Ему вдруг пришло в голову: а не придумывает ли Юля? Проще говоря, не врёт ли? Сколько б его ни ловили на доверчивости, Вадим продолжал даже заведомую ложь принимать за чистую монету. И только затем, вспоминая о прежних обманах, начинал исподволь прощупывать собеседника. И что за радость: дурить голову такому лоху? Впрочем, истории обеих гостий стыкуются настолько, будто они сговорились, – что вряд ли.

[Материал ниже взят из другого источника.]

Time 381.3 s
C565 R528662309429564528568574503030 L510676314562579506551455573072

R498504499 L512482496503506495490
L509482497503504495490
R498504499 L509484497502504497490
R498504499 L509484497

– Ничего, – пригрозила Юля, – он у меня попляшет. Я такое ему устрою!..
– Зачем? – спросил Вадим.
– Чтоб ему было плохо, – повела девочка плечом.
– Зачем? – повторил он.
– А почему я должна спускать?
– Что ты за других переживаешь: как бы кому сделать хуже. Лучше о себе подумай.
– Но если мне хорошо, когда ему плохо? Он ещё заплатит – за всё!
– Ты что, сильней его, – спросил Вадим, – или умнее? Куда ты лезешь?
– И всё равно я ему устрою: ткну харей в собственное дерьмо!..
– Можно быть стервой либо дурой, – попытался рассердиться Вадим. – Объединять в себе обеих – накладно. Когда на тебя разогнался бульдозер, разумней убраться с его пути.
– «Разумненький Буратино», – сказала Юля. – Живёшь тихо, не высовываясь, в своё удовольствие. По ночам трахаешь кого захочешь, благо дурочек вокруг полно, – стоит по головке погладить да мослами потрясти. Ты – кобель, да? Кобелино!..
– «Ума нет – считай калека», – заметил он. – Не понимаешь, что заступила на чужую территорию? Твоя свобода кончается возле моего носа!
– Это самая выступающая твоя часть?
– Если не считать груди.
– Но ведь для избранных ты оттопыриваешь ещё кое-что? И как тогда насчёт свободы?
– Слушай, солнышко, – заговорил Вадим, – я ведь не обязан перед тобой оправдываться, потому что, слава богу, у меня хватило ума… – Он заставил себя притормозить, почувствовав, что избыточно многословен, а значит, именно оправдывается. – Короче, тут нет криминала, – решительно сказал он. – Алиса – давняя моя приятельница, а здесь ночует потому…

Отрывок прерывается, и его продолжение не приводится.